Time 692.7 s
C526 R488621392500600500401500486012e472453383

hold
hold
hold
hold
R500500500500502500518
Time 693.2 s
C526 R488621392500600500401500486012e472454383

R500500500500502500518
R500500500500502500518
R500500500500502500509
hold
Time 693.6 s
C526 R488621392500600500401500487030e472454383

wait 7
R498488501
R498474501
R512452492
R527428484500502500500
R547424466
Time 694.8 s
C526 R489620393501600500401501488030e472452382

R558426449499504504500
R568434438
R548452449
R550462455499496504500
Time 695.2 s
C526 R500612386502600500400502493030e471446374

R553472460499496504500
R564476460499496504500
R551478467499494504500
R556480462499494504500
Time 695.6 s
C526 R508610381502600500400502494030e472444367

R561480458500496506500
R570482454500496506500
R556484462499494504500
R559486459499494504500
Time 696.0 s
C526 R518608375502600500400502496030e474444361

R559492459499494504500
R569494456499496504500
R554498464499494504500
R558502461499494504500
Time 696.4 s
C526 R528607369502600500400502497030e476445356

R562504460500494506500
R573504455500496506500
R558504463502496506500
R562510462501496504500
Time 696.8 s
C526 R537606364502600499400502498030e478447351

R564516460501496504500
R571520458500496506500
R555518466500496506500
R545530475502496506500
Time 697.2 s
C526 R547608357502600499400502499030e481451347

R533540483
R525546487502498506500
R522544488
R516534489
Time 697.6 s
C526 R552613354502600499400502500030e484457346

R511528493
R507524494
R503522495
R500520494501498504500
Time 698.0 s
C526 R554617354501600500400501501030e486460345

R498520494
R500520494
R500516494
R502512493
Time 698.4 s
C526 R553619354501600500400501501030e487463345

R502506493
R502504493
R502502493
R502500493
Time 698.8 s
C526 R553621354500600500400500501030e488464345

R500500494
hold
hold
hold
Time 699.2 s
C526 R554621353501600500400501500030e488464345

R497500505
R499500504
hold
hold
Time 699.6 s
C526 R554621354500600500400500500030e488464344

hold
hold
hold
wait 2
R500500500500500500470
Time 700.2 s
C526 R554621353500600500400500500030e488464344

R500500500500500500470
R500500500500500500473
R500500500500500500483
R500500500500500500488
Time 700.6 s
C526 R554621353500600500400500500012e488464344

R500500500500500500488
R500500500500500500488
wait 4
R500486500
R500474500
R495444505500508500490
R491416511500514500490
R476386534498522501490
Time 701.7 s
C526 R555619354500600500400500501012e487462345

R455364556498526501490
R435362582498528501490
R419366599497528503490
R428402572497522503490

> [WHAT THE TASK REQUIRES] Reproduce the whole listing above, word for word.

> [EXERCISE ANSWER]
Time 692.7 s
C526 R488621392500600500401500486012e472453383

hold
hold
hold
hold
R500500500500502500518
Time 693.2 s
C526 R488621392500600500401500486012e472454383

R500500500500502500518
R500500500500502500518
R500500500500502500509
hold
Time 693.6 s
C526 R488621392500600500401500487030e472454383

wait 7
R498488501
R498474501
R512452492
R527428484500502500500
R547424466
Time 694.8 s
C526 R489620393501600500401501488030e472452382

R558426449499504504500
R568434438
R548452449
R550462455499496504500
Time 695.2 s
C526 R500612386502600500400502493030e471446374

R553472460499496504500
R564476460499496504500
R551478467499494504500
R556480462499494504500
Time 695.6 s
C526 R508610381502600500400502494030e472444367

R561480458500496506500
R570482454500496506500
R556484462499494504500
R559486459499494504500
Time 696.0 s
C526 R518608375502600500400502496030e474444361

R559492459499494504500
R569494456499496504500
R554498464499494504500
R558502461499494504500
Time 696.4 s
C526 R528607369502600500400502497030e476445356

R562504460500494506500
R573504455500496506500
R558504463502496506500
R562510462501496504500
Time 696.8 s
C526 R537606364502600499400502498030e478447351

R564516460501496504500
R571520458500496506500
R555518466500496506500
R545530475502496506500
Time 697.2 s
C526 R547608357502600499400502499030e481451347

R533540483
R525546487502498506500
R522544488
R516534489
Time 697.6 s
C526 R552613354502600499400502500030e484457346

R511528493
R507524494
R503522495
R500520494501498504500
Time 698.0 s
C526 R554617354501600500400501501030e486460345

R498520494
R500520494
R500516494
R502512493
Time 698.4 s
C526 R553619354501600500400501501030e487463345

R502506493
R502504493
R502502493
R502500493
Time 698.8 s
C526 R553621354500600500400500501030e488464345

R500500494
hold
hold
hold
Time 699.2 s
C526 R554621353501600500400501500030e488464345

R497500505
R499500504
hold
hold
Time 699.6 s
C526 R554621354500600500400500500030e488464344

hold
hold
hold
wait 2
R500500500500500500470
Time 700.2 s
C526 R554621353500600500400500500030e488464344

R500500500500500500470
R500500500500500500473
R500500500500500500483
R500500500500500500488
Time 700.6 s
C526 R554621353500600500400500500012e488464344

R500500500500500500488
R500500500500500500488
wait 4
R500486500
R500474500
R495444505500508500490
R491416511500514500490
R476386534498522501490
Time 701.7 s
C526 R555619354500600500400500501012e487462345

R455364556498526501490
R435362582498528501490
R419366599497528503490
R428402572497522503490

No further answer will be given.